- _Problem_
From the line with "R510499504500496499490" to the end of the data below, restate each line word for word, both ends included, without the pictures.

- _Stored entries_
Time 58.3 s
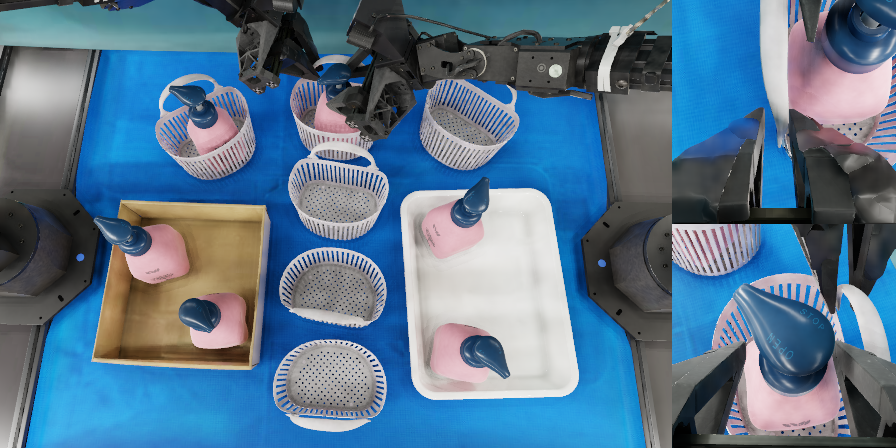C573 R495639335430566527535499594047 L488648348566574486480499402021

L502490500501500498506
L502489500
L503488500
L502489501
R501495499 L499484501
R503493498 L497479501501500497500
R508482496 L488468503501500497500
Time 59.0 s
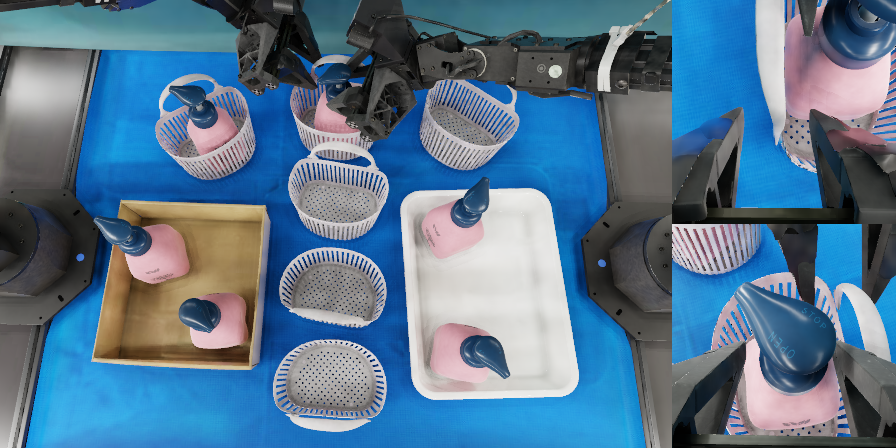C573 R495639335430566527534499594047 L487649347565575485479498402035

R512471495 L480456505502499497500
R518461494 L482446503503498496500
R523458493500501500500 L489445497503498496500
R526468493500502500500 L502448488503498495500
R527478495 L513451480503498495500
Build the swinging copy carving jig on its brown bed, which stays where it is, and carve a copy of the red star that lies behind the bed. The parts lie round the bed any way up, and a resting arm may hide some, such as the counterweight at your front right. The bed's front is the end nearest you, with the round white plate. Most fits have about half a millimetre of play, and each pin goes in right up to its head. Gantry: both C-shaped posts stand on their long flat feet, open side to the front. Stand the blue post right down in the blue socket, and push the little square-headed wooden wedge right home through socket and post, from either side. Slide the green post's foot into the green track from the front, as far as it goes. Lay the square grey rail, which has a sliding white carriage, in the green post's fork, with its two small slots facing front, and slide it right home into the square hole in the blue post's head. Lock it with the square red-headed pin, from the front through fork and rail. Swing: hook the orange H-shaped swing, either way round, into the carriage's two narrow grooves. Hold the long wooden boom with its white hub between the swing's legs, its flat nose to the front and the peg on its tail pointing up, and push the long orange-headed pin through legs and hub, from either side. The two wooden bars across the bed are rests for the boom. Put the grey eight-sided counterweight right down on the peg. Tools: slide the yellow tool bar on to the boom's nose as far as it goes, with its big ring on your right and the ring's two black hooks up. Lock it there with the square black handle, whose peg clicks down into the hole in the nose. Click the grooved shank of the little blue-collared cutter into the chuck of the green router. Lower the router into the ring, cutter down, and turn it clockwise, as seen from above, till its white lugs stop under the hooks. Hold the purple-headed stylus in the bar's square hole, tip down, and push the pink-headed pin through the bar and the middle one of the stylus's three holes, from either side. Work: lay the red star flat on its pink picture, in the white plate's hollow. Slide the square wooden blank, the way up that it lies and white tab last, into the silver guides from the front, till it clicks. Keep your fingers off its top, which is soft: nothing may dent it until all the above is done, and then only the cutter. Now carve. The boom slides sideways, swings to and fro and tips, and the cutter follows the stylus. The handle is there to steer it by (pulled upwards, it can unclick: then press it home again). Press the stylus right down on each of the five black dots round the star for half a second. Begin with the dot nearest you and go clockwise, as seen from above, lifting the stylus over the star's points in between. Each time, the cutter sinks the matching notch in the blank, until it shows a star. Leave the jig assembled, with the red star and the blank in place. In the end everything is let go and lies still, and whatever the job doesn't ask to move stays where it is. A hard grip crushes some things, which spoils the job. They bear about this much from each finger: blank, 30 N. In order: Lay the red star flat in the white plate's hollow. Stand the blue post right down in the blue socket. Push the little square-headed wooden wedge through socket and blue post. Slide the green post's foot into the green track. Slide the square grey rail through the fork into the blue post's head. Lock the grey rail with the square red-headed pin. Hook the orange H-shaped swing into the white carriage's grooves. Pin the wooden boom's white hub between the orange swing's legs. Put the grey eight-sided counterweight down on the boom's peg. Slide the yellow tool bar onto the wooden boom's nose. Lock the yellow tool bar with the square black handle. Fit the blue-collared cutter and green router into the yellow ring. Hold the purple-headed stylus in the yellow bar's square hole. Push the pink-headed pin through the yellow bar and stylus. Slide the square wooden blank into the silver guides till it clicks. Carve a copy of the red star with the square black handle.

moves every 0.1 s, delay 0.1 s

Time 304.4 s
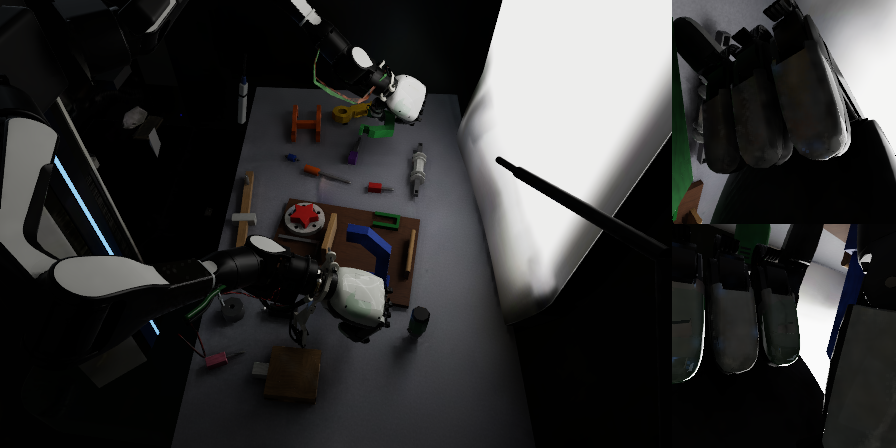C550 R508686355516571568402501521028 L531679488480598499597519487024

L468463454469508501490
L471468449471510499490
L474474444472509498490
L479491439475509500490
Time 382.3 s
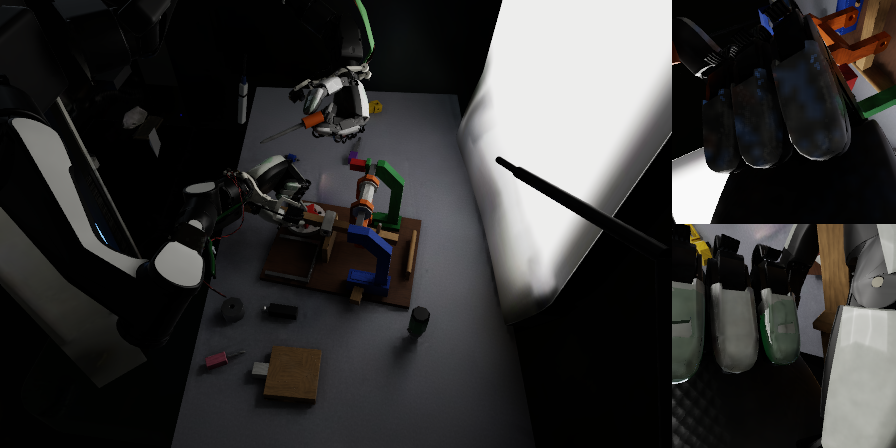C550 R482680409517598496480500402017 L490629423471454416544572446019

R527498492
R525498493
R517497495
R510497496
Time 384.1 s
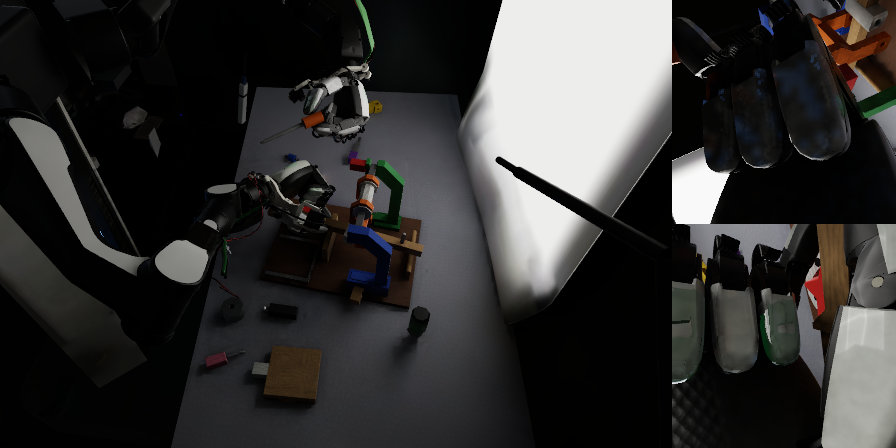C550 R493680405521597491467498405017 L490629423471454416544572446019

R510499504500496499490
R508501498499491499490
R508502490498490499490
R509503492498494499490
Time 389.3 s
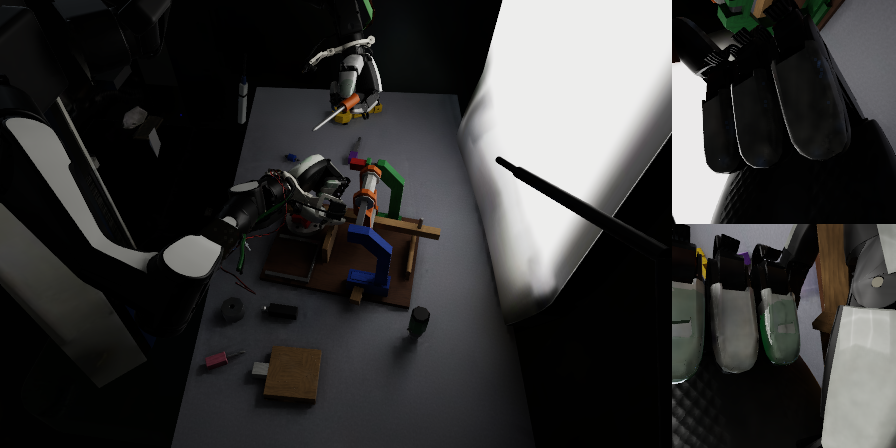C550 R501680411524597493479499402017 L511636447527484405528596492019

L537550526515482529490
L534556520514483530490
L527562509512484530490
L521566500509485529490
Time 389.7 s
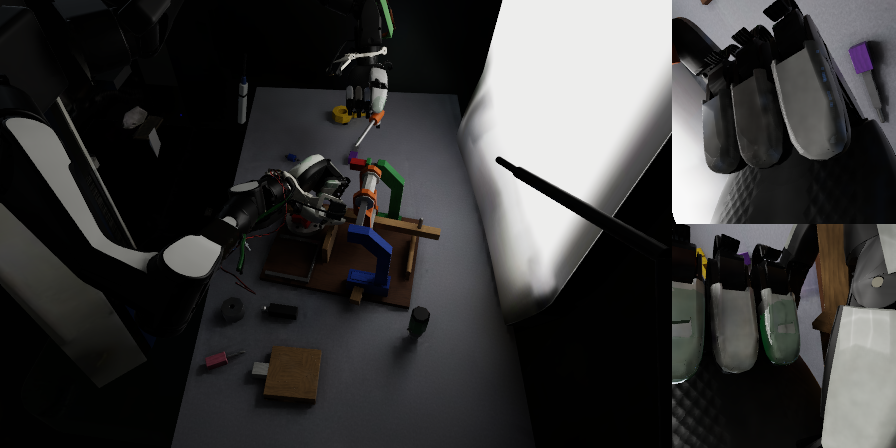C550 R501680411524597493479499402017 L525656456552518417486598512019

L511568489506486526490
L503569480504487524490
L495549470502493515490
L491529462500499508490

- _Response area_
R510499504500496499490
R508501498499491499490
R508502490498490499490
R509503492498494499490
Time 389.3 s
C550 R501680411524597493479499402017 L511636447527484405528596492019

L537550526515482529490
L534556520514483530490
L527562509512484530490
L521566500509485529490
Time 389.7 s
C550 R501680411524597493479499402017 L525656456552518417486598512019

L511568489506486526490
L503569480504487524490
L495549470502493515490
L491529462500499508490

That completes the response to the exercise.